Why North Korea Is No Threat

Ian Caffarel, Staff Writer

As the weather warms, so do tensions between the United States and North Korea,

This is nothing new, as North Korea has always made these threats around this time of year, when the U.S. and South Korea hold exercises. But now, with a change in leadership in the two allies, there is a threat being posed as never before.

This brings up a question of what to do about it.  

Now, before getting to it, a little on the issue.

After World War II, the Korean Peninsula, previously occupied by Japan, was taken over by the two major victorious Allied powers; the Soviet Union got the north, the United States got the south.

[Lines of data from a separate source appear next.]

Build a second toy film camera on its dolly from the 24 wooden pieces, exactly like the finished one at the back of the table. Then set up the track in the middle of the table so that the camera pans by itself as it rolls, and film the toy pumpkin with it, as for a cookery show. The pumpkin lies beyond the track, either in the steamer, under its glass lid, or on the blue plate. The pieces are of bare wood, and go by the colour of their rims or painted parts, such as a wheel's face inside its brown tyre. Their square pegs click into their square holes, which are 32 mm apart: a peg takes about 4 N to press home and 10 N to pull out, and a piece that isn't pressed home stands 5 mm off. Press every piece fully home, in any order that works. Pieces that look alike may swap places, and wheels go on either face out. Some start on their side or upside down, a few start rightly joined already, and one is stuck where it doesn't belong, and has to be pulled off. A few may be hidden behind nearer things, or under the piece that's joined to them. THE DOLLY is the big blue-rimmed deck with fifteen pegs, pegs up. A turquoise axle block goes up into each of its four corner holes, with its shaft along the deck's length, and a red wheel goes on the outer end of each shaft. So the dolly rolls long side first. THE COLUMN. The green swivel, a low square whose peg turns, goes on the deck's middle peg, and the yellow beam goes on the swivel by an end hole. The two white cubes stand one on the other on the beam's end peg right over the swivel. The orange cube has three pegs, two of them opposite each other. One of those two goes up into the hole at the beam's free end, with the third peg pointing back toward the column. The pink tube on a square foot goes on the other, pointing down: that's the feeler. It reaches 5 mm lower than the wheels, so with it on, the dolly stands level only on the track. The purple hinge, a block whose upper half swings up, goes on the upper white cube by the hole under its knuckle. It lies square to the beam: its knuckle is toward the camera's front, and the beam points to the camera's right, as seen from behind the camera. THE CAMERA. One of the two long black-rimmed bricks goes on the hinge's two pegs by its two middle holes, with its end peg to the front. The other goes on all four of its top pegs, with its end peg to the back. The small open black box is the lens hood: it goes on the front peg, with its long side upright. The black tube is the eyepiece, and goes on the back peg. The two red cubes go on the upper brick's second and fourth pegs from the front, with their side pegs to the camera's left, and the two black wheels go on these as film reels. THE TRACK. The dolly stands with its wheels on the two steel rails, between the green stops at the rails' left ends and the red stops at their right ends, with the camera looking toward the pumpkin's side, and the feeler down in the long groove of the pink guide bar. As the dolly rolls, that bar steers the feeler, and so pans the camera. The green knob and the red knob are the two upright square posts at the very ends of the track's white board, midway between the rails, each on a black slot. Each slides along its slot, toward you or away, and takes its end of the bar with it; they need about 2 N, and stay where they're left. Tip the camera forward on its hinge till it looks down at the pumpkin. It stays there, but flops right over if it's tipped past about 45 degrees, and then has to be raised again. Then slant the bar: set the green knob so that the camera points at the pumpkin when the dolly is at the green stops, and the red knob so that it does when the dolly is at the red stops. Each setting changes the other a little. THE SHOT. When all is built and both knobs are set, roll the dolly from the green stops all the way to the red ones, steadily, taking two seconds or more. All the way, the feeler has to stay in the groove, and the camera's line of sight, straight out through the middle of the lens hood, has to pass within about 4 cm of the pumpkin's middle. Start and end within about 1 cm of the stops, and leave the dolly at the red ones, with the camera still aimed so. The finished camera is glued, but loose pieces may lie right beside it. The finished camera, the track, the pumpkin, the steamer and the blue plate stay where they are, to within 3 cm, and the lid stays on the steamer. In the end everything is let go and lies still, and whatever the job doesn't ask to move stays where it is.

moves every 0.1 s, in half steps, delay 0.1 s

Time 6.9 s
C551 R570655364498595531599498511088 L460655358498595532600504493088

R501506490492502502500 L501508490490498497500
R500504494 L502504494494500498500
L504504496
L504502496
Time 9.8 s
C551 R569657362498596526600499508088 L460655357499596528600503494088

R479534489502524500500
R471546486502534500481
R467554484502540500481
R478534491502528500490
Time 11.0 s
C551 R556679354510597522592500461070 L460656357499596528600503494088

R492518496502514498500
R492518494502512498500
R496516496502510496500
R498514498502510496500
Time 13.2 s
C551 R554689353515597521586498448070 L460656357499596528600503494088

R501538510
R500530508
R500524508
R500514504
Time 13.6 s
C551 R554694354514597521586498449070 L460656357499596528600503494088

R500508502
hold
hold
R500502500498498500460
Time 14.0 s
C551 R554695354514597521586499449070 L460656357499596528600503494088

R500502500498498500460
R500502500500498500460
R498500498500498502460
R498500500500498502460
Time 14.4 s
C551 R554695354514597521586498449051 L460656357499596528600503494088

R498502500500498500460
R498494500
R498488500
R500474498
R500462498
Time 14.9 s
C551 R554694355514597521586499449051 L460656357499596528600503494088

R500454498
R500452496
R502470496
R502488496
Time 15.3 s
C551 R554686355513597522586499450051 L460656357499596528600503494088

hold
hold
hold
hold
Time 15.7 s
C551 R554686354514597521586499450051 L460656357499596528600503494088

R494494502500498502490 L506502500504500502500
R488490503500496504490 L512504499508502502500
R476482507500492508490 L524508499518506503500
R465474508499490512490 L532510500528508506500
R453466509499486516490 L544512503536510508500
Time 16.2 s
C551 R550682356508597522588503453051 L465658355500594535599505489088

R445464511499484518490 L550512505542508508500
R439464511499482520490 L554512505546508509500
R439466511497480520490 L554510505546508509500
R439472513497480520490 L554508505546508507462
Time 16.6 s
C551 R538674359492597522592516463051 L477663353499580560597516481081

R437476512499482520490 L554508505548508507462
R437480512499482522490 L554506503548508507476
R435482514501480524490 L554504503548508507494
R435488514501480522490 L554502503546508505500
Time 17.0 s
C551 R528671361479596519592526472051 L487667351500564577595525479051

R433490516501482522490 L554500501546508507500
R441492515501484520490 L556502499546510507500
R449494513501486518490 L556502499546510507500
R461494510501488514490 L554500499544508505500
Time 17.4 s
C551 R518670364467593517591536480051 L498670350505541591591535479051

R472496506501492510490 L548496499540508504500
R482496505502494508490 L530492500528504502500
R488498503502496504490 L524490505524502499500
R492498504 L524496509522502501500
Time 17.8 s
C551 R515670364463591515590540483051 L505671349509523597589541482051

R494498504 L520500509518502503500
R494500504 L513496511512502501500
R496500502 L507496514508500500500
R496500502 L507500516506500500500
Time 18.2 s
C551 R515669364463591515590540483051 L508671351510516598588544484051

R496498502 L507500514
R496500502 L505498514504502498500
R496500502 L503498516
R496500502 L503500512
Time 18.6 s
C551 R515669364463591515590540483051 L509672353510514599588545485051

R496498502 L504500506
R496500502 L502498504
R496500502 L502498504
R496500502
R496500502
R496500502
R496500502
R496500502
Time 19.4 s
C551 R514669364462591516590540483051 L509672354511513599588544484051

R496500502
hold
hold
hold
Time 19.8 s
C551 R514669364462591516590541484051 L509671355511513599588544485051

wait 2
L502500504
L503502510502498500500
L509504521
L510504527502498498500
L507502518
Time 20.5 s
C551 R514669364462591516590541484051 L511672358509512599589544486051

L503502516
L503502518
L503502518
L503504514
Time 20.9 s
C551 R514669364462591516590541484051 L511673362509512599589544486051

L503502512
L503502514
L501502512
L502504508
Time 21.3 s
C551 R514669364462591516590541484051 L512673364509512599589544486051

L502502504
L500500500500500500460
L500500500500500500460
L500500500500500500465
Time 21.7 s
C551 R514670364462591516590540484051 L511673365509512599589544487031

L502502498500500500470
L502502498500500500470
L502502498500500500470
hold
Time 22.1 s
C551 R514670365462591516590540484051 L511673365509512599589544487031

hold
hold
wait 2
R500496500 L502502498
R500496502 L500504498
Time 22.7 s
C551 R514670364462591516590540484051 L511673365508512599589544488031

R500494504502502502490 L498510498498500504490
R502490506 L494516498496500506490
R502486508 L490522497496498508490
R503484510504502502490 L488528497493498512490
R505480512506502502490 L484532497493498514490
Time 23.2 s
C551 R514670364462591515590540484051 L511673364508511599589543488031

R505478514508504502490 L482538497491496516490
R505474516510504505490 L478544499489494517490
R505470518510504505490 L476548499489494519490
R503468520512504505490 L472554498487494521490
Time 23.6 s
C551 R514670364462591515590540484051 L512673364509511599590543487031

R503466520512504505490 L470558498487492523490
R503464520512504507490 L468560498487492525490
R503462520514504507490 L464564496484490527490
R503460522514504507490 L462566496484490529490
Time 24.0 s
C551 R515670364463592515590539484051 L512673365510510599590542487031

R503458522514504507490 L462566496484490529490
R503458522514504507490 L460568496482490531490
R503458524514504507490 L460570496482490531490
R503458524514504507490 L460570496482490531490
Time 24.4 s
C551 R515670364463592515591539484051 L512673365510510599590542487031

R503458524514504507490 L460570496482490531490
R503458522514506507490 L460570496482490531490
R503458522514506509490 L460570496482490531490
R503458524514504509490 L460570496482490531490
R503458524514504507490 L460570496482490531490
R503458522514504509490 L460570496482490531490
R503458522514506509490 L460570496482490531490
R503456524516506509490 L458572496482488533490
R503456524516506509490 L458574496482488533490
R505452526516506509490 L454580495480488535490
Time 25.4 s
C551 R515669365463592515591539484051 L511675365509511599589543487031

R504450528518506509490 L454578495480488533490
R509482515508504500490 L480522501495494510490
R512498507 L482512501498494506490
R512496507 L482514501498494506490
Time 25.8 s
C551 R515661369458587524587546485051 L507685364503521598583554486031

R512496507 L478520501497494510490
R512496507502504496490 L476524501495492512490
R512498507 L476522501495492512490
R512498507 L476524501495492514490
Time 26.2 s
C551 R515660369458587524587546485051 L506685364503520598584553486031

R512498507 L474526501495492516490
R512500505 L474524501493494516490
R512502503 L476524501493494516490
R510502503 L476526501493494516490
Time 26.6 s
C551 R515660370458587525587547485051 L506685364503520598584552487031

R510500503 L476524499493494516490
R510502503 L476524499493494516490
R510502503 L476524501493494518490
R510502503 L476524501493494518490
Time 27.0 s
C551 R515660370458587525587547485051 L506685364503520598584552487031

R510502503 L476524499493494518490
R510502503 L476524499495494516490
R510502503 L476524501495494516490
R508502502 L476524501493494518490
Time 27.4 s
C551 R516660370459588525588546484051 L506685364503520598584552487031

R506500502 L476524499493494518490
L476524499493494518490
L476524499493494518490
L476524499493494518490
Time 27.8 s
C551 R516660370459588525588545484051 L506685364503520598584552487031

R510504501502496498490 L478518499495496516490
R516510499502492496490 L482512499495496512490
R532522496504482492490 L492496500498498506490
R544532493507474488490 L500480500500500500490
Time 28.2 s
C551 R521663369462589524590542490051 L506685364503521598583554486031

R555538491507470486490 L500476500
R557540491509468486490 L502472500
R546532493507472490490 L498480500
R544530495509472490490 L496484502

In 1950, North Korea invaded South Korea, beginning the Korean War, which involved the United States and at least 30 other countries. The war seesawed back and forth before finally settling into a stalemate, until 1953, when a truce ended the war.

Since then, South Korea has flourished into one of the richest countries in the world, while North Korea has grown poor and backwards, with massive loss of life from famines and floods. Also, North Korea, under the Kim Dynasty of dictators, first Kim Il-Sung, then Kim Jong-Il, and now Kim Jong-Il’s son, Kim Jong-Un, have upped the stakes, even starting nuclear weapons tests beginning in 1994.

Fast forward to today, where North Korea is once again upping the ante with another test, this time of a missile that they claim has the reach to strike the western United States. That said, the question becomes one of whether or not Americans should worry about the supposed threat.

The answer is surprising, and no, ordinary Americans should not lose sleep over an increasing threat.

First, North Korea is more bark than bite. They seem intimidating, but not dangerous. Just looking at manpower alone, the Korean People’s Army (KPA) has 1.19 million men and women in their ranks. For comparison, the Republic of Korea Armed Forces (ROKAF) are 3,725,000 strong (625,000 active, 3.1 million reserves.)

As for American forces in the region, they number 28,500 for United States Forces Korea (USFK,) and roughly 50,000 for United States Forces Japan (USFJ.)

In terms of equipment, their old Soviet-era tanks are not up to snuff with the newer M1 Abrams tanks, and South Korea’s Black Panther. The Korean People’s Army Air Force’s older Soviet and Chinese fighters and attack aircraft are no match for American F-15, F-16, F-22, and F-35 types in service.

And to add to that, no tank in North Korea’s arsenal, or any country’s arsenal, for that matter, can withstand the A-10 Warthog’s cannon.

Military comparisons aside, North Korea can be easily perceived as a threat, but with the way things go, it’s going to be a long while before they can pose a legitimate threat to the continental United States. And even if they did, then the United States and its allies will have them on the ground in less time than it just took to tell about it, due to mutually assured destruction.

The hope is that diplomacy can be used to defuse this situation, to ensure that America’s arsenal does not have to be deployed. But if that fails, then the military will have to carry the day.

In the meantime, as America’s old colonizers like to say, keep calm and carry on.